宋冉如實陳述了事情經過,明確指認邱芷琳故意將她鎖在庫房,讓精神病患者王七傷害她。
警察認真記錄,表示會依法處理,然後離開了醫院。
安安靠在宋冉身邊睡著了,小手仍緊緊抓著宋冉的衣角。
陸澤寒站在窗邊,接到王成的電話。
“陸總,”王成的聲音透著無奈,“王媽翻供了,說是她自己的主意,與邱小姐無關。”
陸澤寒眼神驟冷:“繼續。”
“警方表示證據不足,可能不會立案…”
陸澤寒掛斷電話,轉身看向宋冉。
宋冉已經聽到了電話內容,臉上露出苦澀的微笑:“看來我贏了,陸總。”
陸澤寒沒有說話,眼神中閃過一絲怒意。
時間這麼短,肯定是陸雲昊和宋家幫邱芷琳搞定的。
他有能力幫宋冉,但就是宋冉以為的那樣,她不值得陸澤寒為他那麼做。
宋冉輕輕撫摸著安安的頭發,突然坐起身,拔掉了手上的輸液針。
“宋冉!”陸澤寒皺眉,“你在乾什麼?有我在你怕什麼?”
“我必須離開,”宋冉臉色蒼白,卻異常堅決,“邱芷琳知道我指認了她,她不會放過我的。

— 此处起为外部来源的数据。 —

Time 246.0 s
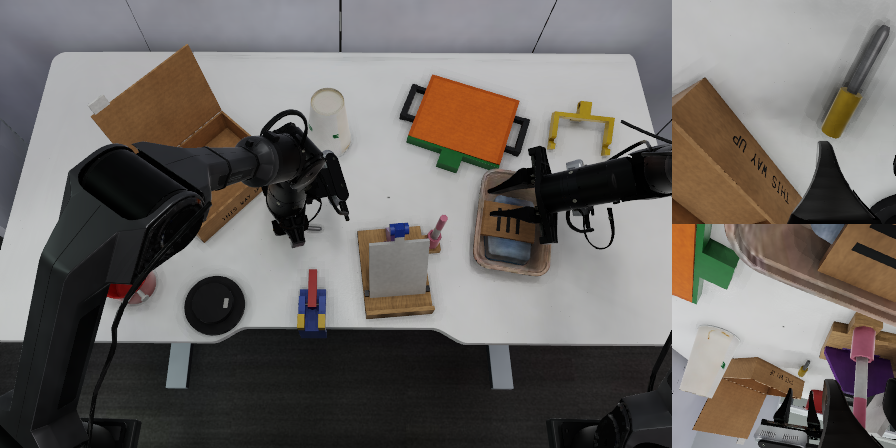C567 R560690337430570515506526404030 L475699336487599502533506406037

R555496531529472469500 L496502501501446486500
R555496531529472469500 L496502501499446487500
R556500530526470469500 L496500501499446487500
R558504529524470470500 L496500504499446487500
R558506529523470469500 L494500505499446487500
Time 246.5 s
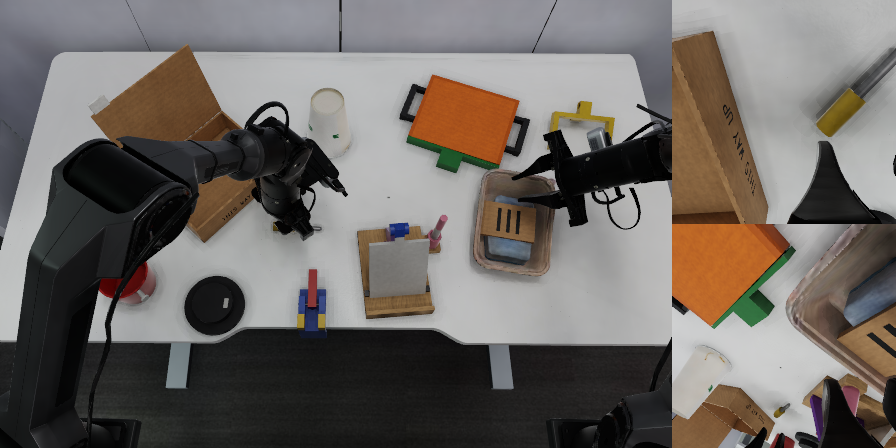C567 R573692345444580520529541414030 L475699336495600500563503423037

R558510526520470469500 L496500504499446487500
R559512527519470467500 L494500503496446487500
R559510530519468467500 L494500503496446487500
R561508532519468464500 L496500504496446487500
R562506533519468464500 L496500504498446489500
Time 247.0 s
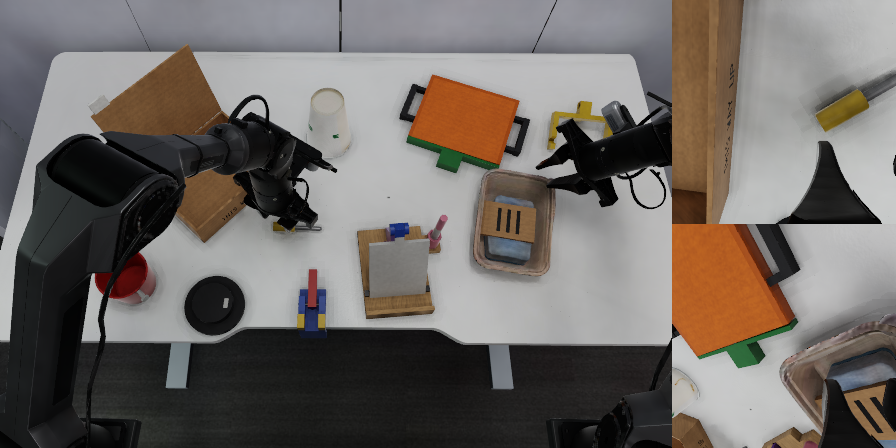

”
她艱難地下床,忍著背部傷口的疼痛,“安安,我們要回家了。”
陸澤寒上前一步:“你身上的傷還沒好。我有話和你說。”
宋冉苦笑:“傷口可以慢慢愈合,但如果陸雲昊和宋羽找到我,我和安安就完了。”
她顫抖著穿上外套,眼中滿是恐懼:“他們不會放過任何傷害邱芷琳的人,尤其是我。”
陸澤寒沉默片刻,突然道:“去我那裡。”
他有私人住處很安全,這也是他為剛才的事做的一點彌補。
宋冉愣住了:“什麼?”
“暫時住在我那裡,”陸澤寒的語氣不容拒絕,“等我處理完陸家和宋家的事。”
宋冉懷疑地看著他:“陸總能保護我和安安一輩子嗎?如果不能就不要勸我。”
陸澤寒的話讓宋冉心中掀起波瀾。
她垂下眼簾,掩飾著內心的複雜情緒。
一絲苦澀在心底蔓延。
她不明白這個高高在上的男人為什麼突然願意伸出援手。
世上哪有這麼好的事。
宋冉抬頭,目光透過窗戶望向遠處的城市燈火。
這座城市曾給她帶來夢想,也給她帶來噩夢。
在這裡,她失去過一切,又掙紮著重建生活。
她的手指無意識地收緊。
為了孩子,她可以忍受一切屈辱,但絕不能再次將安安置於危險之中。